2015 était une année étrange. Je ne parle pas seulement d'Ashley Madison, non plus.

VTech Hack VTech se fait pirater, Apple Hates prend des écouteurs… [Tech News Digest] VTech se fait pirater, Apple Hates Des écouteurs… [Tech News Digest] Les pirates exposent les utilisateurs de VTech, Apple envisage de supprimer la prise pour casque -Fi, Snapchat se couche avec (RED) et se souvient de The Star Wars Holiday Special. Lire la suite a changé la donne. Ce fabricant de jouets pour enfants basé à Hong Kong propose une tablette verrouillée, un magasin d'applications adapté aux enfants et la possibilité pour les parents de le contrôler à distance. Plus tôt cette année, il a été piraté et plus de 700 000 profils d’enfants ont été divulgués. Cela a montré que l'âge n'est pas un obstacle pour être victime d'une violation de données.

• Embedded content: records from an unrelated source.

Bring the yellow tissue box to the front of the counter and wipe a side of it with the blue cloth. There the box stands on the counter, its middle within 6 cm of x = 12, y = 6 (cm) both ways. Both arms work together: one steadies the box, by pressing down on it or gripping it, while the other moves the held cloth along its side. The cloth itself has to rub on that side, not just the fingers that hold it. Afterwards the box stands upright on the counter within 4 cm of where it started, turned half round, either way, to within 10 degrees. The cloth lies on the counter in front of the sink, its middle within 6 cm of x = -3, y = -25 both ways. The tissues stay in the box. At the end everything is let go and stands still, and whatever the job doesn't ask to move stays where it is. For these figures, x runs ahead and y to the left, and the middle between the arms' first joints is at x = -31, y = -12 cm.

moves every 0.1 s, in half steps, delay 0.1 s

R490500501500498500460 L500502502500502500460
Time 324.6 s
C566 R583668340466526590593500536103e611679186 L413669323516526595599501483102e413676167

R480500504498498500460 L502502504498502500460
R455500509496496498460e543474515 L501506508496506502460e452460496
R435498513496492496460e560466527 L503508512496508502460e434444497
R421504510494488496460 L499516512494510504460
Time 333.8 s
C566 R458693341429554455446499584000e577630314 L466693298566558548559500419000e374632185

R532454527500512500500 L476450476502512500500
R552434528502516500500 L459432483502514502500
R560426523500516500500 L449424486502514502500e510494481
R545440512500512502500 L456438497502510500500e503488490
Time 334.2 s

Ce fut également une année intéressante pour la sécurité du système d'exploitation. Des questions ont été posées sur la sécurité globale de GNU / Linux. Linux a-t-il été victime de son propre succès? Linux a-t-il été victime de son propre succès? Pourquoi le directeur de la Linux Foundation, Jim Zemlin, a-t-il récemment déclaré que "l'âge d'or de Linux" pourrait bientôt prendre fin? La mission de "promouvoir, protéger et faire progresser Linux" a-t-elle échoué? En savoir plus, Windows 10 promettait d'être le plus sécurisé de tous les temps Windows 7 manières dont Windows 10 est plus sécurisé que Windows XP 7 façons dont Windows 10 est plus sécurisé que Windows XP Même si vous n'aimez pas Windows 10, vous auriez dû migrer de Windows XP maintenant. Nous vous montrons comment le système d’exploitation, vieux de 13 ans, est maintenant confronté à des problèmes de sécurité. Lire la suite . Cette année, nous avons été obligés de remettre en question le dicton selon lequel Windows est intrinsèquement moins sécurisé.

Autant dire que 2016 sera une année intéressante.

Quelles leçons de sécurité avez-vous apprises en 2015? Avez-vous des leçons de sécurité à ajouter? Laissez-les dans les commentaires ci-dessous.

En savoir plus sur: Cryptage, Piratage, Internet des objets.